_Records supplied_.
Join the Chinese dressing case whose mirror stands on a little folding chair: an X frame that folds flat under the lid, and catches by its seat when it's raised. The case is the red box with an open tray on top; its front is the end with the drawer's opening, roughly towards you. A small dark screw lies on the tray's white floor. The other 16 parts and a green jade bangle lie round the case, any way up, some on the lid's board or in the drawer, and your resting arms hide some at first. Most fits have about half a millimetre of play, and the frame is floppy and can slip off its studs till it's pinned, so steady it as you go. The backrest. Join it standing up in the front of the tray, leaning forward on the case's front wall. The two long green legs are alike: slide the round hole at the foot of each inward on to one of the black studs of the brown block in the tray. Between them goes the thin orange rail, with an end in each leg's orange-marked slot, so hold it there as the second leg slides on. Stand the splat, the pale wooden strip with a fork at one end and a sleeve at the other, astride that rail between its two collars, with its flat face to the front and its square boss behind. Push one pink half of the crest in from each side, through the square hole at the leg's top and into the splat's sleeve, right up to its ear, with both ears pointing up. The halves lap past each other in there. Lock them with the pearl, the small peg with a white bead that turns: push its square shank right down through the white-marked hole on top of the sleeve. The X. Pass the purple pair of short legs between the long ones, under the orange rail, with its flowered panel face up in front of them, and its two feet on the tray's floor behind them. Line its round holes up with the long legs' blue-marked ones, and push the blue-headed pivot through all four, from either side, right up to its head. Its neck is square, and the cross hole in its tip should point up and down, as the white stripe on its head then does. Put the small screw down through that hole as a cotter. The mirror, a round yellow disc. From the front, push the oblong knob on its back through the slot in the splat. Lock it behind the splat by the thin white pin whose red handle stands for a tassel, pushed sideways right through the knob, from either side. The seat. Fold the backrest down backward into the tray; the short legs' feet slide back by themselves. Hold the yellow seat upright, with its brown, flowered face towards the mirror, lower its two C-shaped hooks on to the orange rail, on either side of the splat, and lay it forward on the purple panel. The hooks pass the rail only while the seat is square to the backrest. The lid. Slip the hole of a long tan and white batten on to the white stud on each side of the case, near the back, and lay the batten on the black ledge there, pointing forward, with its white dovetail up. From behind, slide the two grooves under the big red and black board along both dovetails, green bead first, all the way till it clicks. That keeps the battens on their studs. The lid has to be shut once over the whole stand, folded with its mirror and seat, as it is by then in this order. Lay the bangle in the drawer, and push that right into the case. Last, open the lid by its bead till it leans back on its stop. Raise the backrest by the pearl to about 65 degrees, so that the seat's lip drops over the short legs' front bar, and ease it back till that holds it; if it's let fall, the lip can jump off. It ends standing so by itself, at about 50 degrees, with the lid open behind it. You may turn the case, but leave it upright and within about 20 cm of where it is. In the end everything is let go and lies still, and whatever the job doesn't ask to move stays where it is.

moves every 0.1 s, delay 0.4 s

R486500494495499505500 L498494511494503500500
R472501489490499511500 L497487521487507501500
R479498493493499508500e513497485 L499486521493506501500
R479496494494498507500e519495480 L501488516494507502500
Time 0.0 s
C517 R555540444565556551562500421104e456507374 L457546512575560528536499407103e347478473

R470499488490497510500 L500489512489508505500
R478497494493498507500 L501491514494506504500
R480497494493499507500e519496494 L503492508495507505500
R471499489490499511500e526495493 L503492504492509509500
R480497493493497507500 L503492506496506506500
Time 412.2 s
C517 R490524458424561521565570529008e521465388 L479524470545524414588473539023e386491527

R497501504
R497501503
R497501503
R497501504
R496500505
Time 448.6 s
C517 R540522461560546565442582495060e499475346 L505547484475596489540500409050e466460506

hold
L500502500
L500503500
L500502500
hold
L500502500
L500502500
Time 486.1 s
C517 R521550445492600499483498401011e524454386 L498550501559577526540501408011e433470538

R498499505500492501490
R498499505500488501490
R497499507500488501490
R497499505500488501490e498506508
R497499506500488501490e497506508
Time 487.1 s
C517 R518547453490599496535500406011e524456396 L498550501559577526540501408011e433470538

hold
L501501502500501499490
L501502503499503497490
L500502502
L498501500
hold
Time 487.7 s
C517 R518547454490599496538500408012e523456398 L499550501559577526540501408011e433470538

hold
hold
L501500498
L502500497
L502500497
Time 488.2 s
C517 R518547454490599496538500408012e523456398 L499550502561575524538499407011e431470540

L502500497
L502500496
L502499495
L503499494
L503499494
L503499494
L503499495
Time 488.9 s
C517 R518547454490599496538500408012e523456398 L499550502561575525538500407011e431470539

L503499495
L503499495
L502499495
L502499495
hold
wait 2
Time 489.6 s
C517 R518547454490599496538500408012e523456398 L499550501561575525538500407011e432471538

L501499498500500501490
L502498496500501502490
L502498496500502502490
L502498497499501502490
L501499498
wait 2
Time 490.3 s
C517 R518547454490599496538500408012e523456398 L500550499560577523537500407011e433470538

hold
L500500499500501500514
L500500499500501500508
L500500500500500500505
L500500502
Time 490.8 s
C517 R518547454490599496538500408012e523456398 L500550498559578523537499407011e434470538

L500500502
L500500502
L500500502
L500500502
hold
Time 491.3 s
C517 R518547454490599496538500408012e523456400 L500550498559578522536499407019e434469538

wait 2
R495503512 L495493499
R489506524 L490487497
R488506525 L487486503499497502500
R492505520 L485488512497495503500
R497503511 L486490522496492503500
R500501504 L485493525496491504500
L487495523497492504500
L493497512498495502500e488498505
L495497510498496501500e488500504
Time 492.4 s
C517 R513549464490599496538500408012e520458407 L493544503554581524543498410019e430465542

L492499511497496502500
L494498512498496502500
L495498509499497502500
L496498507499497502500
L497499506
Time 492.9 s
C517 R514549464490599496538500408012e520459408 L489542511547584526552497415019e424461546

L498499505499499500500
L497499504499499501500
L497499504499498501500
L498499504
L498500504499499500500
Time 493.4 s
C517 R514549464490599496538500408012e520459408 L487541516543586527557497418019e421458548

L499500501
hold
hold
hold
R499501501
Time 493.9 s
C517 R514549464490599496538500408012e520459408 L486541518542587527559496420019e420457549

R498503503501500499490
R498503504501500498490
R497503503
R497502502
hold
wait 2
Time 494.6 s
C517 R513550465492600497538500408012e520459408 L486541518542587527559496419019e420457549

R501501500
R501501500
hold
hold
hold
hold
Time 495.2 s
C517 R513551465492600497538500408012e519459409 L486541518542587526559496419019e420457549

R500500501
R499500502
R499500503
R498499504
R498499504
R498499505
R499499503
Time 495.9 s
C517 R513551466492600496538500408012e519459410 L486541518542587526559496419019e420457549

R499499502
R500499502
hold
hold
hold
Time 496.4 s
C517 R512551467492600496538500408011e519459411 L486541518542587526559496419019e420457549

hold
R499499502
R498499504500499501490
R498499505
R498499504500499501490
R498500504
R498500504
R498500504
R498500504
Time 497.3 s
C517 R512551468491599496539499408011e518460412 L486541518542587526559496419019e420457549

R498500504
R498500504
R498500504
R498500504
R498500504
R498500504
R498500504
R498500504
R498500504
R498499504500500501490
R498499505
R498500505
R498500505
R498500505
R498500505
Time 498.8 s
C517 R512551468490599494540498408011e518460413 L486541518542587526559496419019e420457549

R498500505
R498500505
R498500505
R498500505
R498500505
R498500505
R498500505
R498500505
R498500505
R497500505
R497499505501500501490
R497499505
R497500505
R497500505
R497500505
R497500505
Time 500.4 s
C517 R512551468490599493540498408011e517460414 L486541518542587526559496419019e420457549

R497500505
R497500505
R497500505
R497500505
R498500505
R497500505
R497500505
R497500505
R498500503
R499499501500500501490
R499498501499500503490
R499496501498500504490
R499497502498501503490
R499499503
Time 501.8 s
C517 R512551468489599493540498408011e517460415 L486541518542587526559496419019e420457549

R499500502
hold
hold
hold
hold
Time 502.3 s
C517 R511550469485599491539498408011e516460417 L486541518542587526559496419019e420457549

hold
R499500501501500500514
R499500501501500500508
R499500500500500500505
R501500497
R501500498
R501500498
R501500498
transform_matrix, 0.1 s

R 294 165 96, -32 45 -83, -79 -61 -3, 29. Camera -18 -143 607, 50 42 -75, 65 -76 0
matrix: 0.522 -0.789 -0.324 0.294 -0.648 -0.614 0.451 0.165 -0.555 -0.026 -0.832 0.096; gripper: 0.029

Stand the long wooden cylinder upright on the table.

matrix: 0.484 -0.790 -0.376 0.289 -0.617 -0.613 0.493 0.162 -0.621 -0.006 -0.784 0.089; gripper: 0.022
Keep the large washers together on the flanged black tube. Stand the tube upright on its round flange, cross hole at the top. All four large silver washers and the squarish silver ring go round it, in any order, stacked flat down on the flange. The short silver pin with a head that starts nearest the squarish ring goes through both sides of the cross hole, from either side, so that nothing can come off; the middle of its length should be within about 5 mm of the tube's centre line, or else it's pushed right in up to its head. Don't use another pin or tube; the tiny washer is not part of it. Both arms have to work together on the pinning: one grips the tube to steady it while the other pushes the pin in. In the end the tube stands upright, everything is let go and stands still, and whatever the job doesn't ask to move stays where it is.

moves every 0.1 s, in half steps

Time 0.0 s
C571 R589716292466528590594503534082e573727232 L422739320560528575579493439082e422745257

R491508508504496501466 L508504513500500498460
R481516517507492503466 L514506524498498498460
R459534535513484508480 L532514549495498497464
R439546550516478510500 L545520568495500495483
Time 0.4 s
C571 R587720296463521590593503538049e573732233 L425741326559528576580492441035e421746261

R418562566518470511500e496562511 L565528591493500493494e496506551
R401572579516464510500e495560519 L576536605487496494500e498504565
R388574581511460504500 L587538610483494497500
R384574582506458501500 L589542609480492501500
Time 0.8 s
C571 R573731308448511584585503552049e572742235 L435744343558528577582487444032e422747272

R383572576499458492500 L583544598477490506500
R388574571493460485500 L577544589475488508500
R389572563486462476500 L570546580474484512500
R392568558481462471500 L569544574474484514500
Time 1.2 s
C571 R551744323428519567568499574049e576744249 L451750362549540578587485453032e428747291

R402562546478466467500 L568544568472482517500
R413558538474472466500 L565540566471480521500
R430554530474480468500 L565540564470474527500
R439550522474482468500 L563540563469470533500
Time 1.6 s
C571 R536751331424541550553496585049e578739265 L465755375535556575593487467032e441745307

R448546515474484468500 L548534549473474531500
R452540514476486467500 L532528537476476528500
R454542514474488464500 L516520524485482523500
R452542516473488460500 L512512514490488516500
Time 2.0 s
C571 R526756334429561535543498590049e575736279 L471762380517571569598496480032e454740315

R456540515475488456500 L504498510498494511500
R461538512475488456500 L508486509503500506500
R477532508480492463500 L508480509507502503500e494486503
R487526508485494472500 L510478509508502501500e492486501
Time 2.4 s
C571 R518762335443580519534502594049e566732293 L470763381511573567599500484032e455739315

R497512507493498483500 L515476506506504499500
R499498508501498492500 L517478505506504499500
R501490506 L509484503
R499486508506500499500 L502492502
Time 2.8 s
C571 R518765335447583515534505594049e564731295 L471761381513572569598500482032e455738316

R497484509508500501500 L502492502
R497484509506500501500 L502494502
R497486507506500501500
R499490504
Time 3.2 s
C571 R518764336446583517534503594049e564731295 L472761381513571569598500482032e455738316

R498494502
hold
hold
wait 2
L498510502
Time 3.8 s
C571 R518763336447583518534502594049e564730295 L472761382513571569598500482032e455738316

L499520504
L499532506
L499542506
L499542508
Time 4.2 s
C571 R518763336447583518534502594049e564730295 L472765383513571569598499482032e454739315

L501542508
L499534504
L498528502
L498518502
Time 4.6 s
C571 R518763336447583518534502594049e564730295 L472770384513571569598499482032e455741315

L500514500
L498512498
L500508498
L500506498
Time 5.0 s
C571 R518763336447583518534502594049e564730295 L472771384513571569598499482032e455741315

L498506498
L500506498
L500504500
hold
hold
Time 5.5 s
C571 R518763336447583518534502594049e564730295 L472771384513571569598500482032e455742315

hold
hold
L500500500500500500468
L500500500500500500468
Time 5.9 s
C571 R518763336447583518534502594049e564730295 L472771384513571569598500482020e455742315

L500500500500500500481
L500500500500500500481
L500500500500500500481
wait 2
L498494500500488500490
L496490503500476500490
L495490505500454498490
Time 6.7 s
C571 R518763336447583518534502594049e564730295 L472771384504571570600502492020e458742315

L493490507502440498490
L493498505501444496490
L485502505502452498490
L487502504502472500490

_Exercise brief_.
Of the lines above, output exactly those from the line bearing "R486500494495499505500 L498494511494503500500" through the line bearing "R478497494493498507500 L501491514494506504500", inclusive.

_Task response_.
R486500494495499505500 L498494511494503500500
R472501489490499511500 L497487521487507501500
R479498493493499508500e513497485 L499486521493506501500
R479496494494498507500e519495480 L501488516494507502500
Time 0.0 s
C517 R555540444565556551562500421104e456507374 L457546512575560528536499407103e347478473

R470499488490497510500 L500489512489508505500
R478497494493498507500 L501491514494506504500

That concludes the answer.